En bref, il s’agit pour les économistes, de déterminer les alternatives possibles. Je précise mon idée sur le rôle de ce type de recherches. Imaginez qu’un de mes amis m’invite au restaurant et qu’il m’e demande ce que j’aime pour pouvoir commander le repas afin que nous soyons servis plus rapidement. Je lui répondrai que c’est impossible, car il est impossible pour moi de décrire mes goûts, et je ne pourrai faire un choix qu’après avoir lu le menu.
C’est tout à fait le style de recherche que je préconise pour l’économiste. Une description réaliste des choix possibles qui permettent à la société, aux entrepreneurs et aux syndicats de faire des choix réels. Il n’est pas nécessaire que vos interlocuteurs connaissent l’économie ou les mathématiques de haut niveau. Les descriptions doivent être claires et aussi compréhensibles que celles que l’on trouve dans un livre de cuisine. Évidemment, il n’est pas de règles simples et univoques pour établir un choix. Certains économistes suggèreront de privilégier l’utile, d’autres le revenu. Pourtant il est dangereux d’imposer des critères uniques, parce que les choix se basent sur des motivations très diverses. Il existe des cas où les économistes ne peuvent même pas prétendre faire un choix, comme lorsqu’on a justement envie du plat qui ne figure pas sur le menu du restaurant. Il faut vraiment posséder tous les éléments pour pouvoir choisir.

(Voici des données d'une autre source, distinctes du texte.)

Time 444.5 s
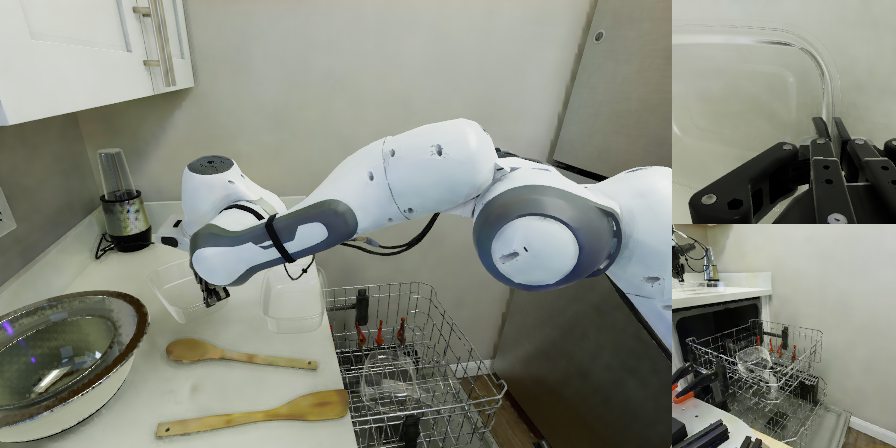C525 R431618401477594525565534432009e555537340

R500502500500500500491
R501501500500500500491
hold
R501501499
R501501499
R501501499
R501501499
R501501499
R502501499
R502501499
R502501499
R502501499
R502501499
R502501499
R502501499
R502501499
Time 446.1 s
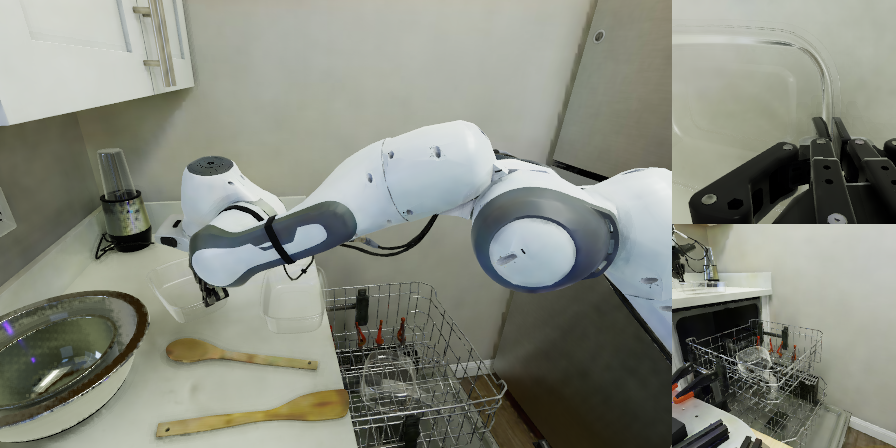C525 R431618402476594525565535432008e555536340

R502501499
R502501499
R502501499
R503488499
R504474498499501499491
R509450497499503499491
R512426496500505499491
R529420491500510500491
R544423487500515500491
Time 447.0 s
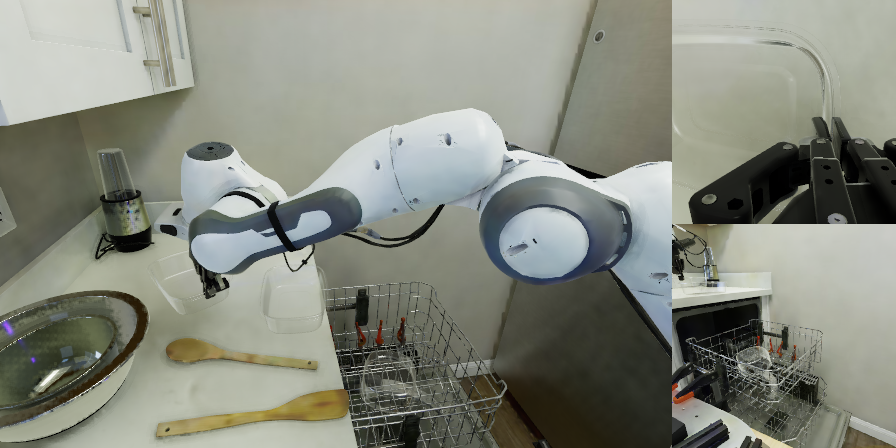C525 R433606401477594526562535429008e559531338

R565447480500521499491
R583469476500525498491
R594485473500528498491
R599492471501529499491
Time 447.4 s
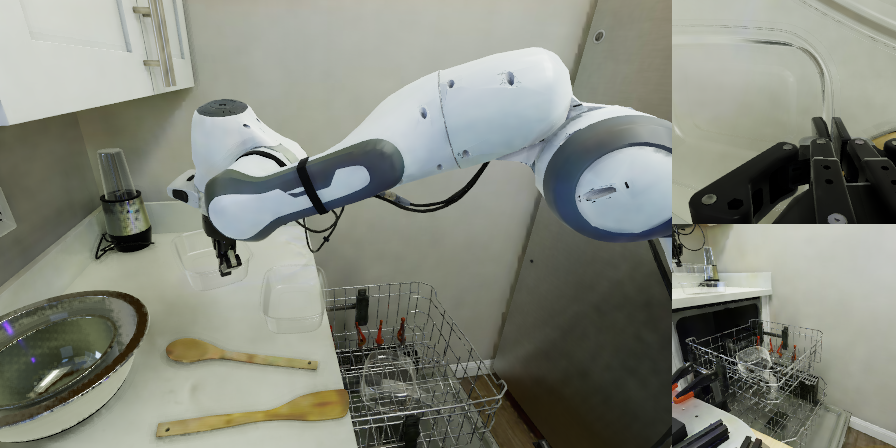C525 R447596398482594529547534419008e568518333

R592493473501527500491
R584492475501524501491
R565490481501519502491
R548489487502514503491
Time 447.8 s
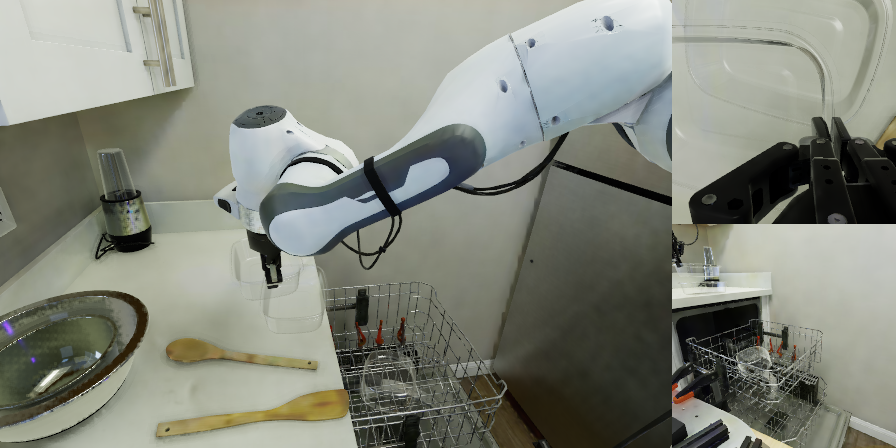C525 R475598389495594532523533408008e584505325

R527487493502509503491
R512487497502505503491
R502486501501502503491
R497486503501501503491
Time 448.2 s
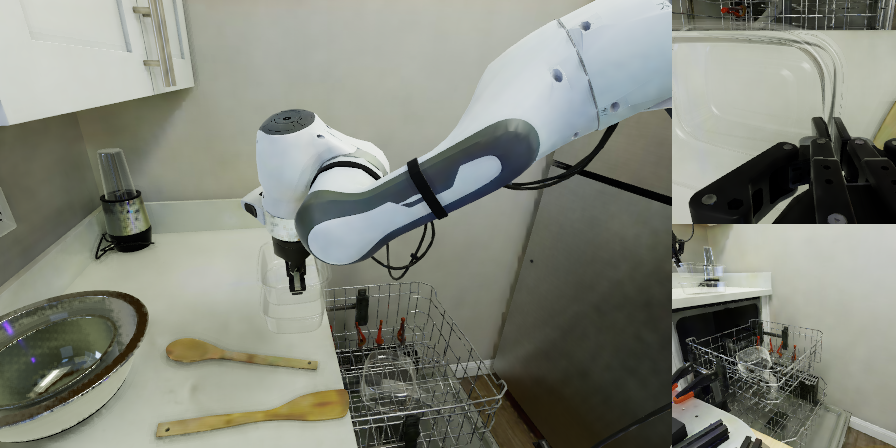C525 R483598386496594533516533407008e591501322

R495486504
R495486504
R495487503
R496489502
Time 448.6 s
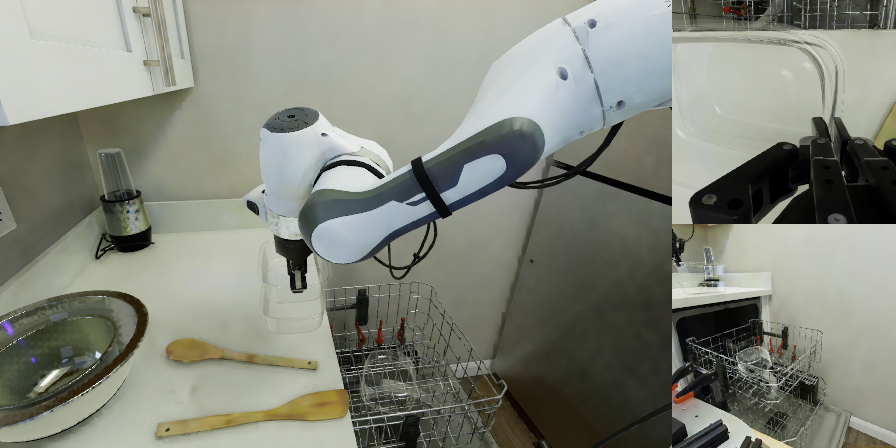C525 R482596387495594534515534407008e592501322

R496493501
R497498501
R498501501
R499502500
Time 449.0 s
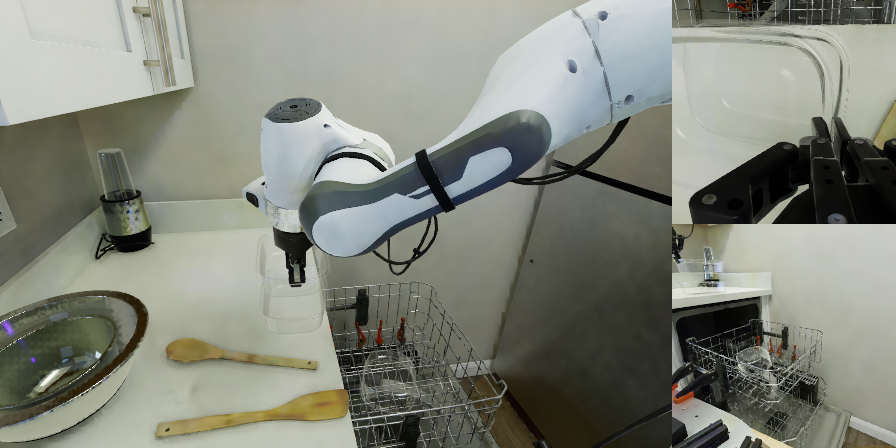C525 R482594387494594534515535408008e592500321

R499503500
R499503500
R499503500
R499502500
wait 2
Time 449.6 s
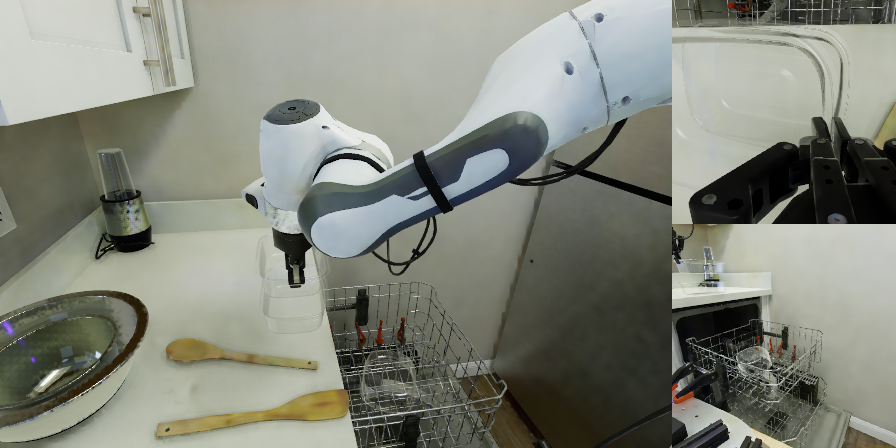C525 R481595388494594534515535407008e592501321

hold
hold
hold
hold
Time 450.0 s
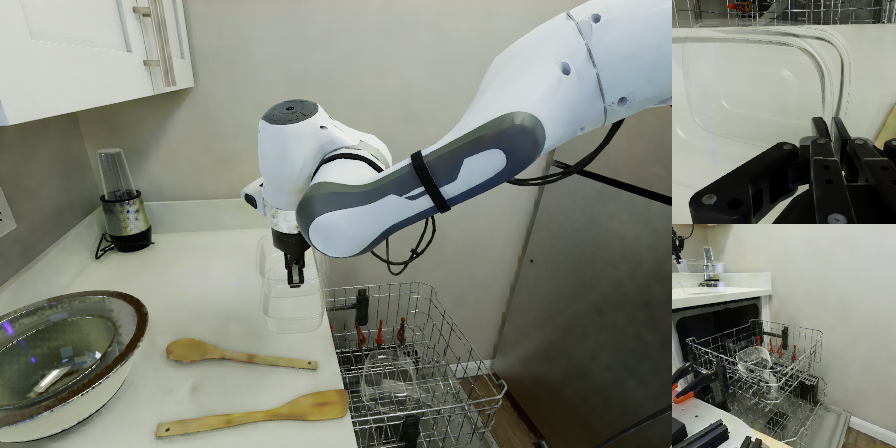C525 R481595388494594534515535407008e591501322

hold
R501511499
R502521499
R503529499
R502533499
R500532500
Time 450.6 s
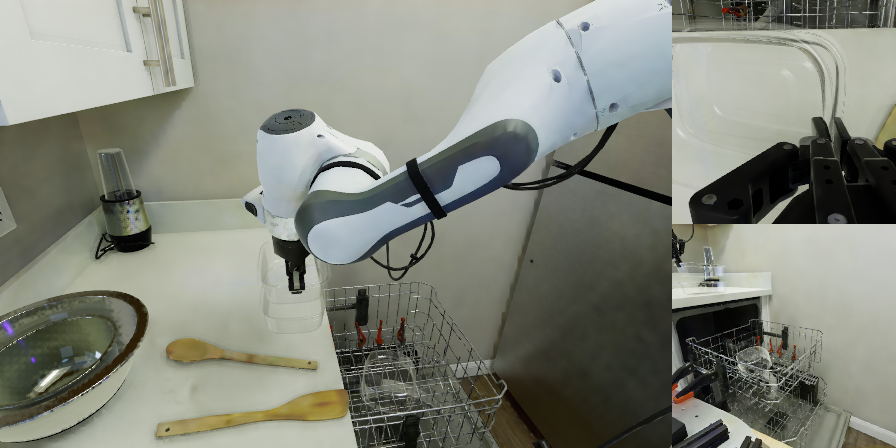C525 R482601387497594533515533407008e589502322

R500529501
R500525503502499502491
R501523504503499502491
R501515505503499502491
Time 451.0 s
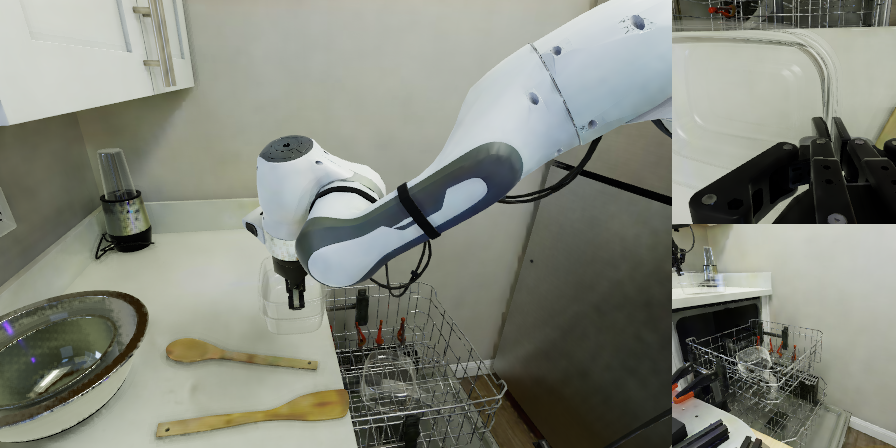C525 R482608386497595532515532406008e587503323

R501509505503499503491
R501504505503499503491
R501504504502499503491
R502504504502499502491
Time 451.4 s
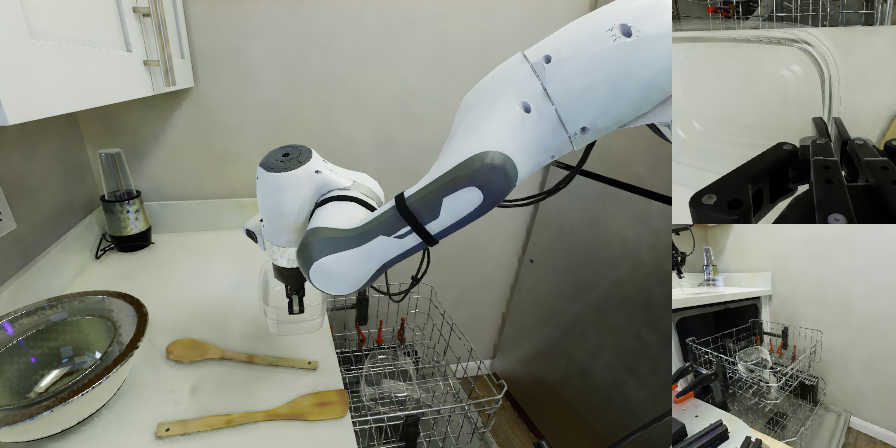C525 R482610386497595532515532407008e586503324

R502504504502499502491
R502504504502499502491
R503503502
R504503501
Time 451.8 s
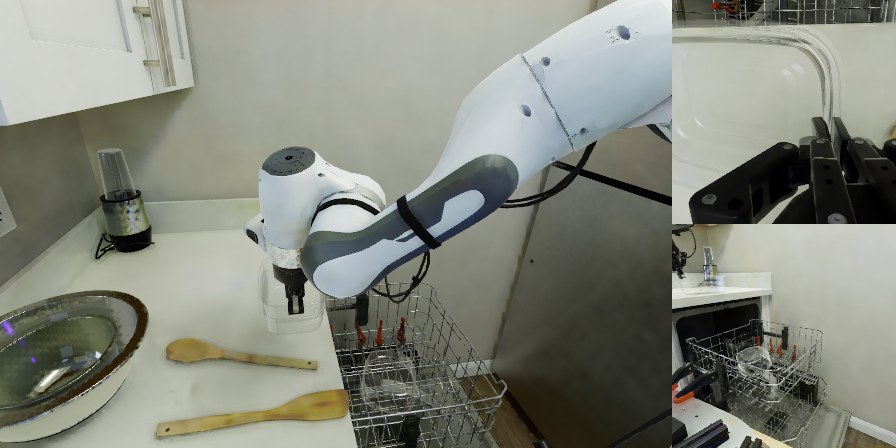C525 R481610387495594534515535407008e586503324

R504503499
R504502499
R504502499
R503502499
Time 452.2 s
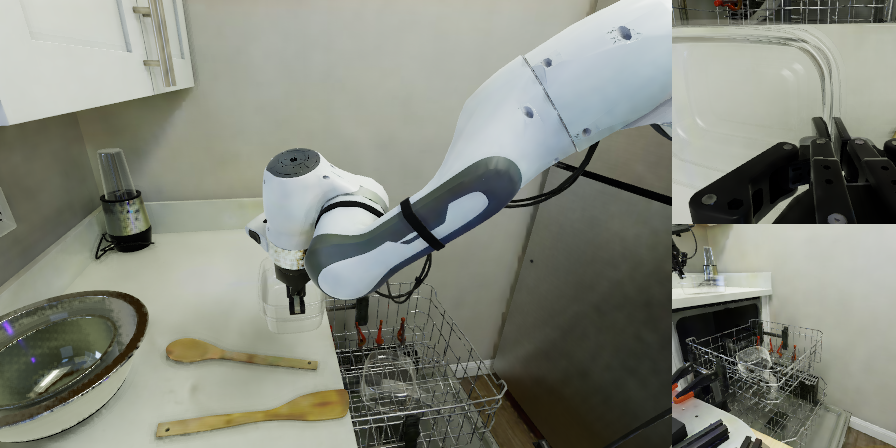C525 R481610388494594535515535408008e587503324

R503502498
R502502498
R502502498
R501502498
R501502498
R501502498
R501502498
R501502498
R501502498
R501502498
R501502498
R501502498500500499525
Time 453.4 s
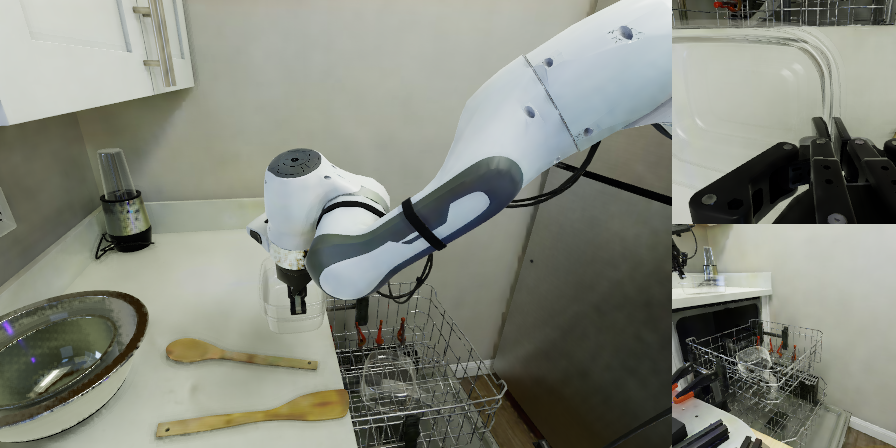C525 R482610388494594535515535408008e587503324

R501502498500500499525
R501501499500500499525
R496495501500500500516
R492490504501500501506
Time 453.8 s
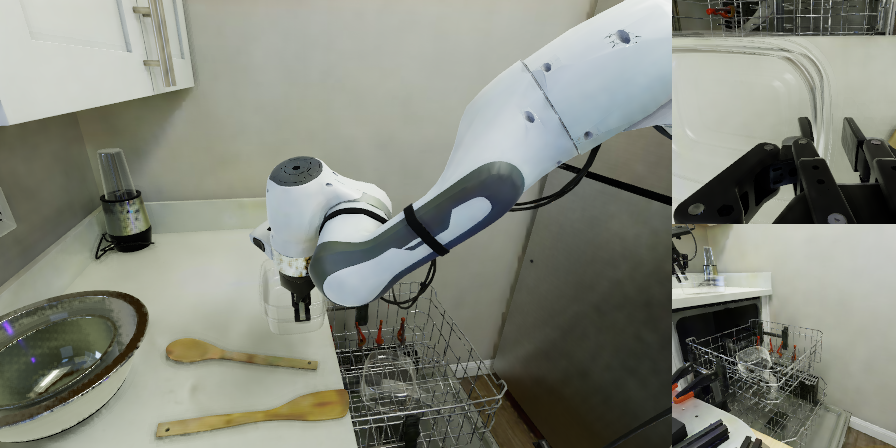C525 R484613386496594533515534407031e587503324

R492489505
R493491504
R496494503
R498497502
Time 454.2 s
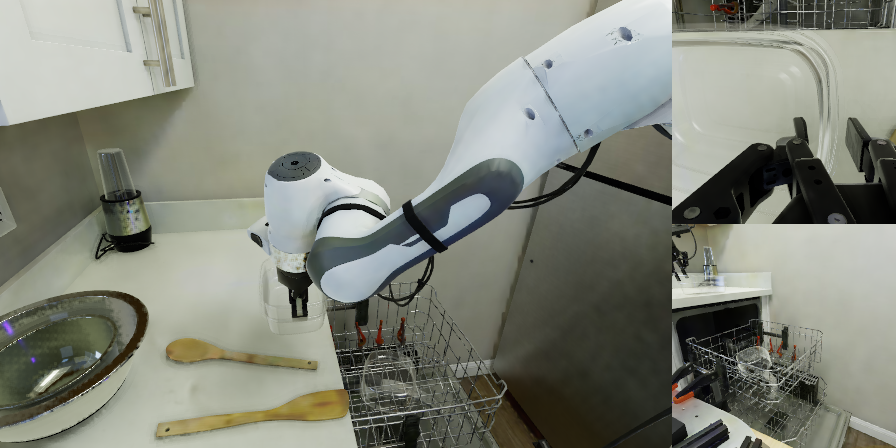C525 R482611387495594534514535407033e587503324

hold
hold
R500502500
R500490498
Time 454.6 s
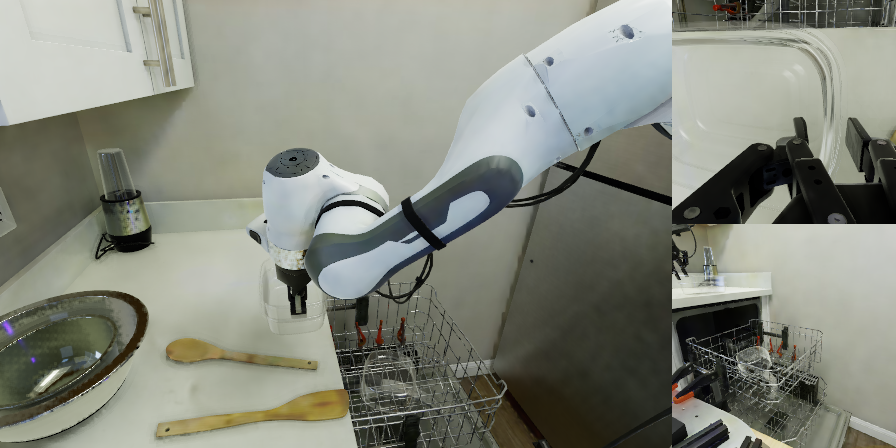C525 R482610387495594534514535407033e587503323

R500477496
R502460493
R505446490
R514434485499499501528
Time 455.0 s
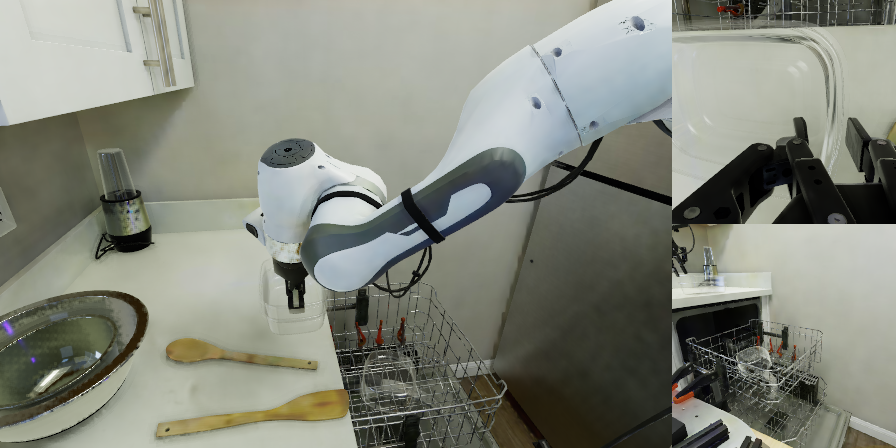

Pour conclure, je voudrais seulement rappeler que deux pays se sont déjà dirigés dans cette voie. Le Japon élabore sur une vaste échelle ses tableaux input-output. Aux États-Unis, c’est une petite division du département du commerce qui s’en occupe. Tout cela ne limite aucunement, comme on le dit parfois, la liberté d’action. Cela ne signifie pas, non plus que les économistes interfèrent dans les décisions politiques. Le but poursuivi consiste seulement à donner un cadre très précis à ce qui est possible et à ce qui ne l’est pas. Les choix incombent aux citoyens et à leurs représentants.
Créer une équipe capable d’effectuer ces élaborations est naturellement une opération fort coûteuse. Cela revient presque au même prix que les laboratoires du C.E.R.N., près de Genève, et dans lesquels a vu le jour, récemment, une des grandes réussites scientifiques de l’Europe.[1] Ces laboratoires ont représenté un investissement gigantesque, mais les résultats le sont tout autant. Cela pour montrer que lorsque l’Europe veut agir dans un esprit communautaire, elle obtient des succès et que c’est donc la voie à suivre.


[1] Il s’agit là d’un allusion à la remise du prix Nobel 1985 de physique à l’italien Rubbia et au hollandais Van der Meer (Note du traducteur).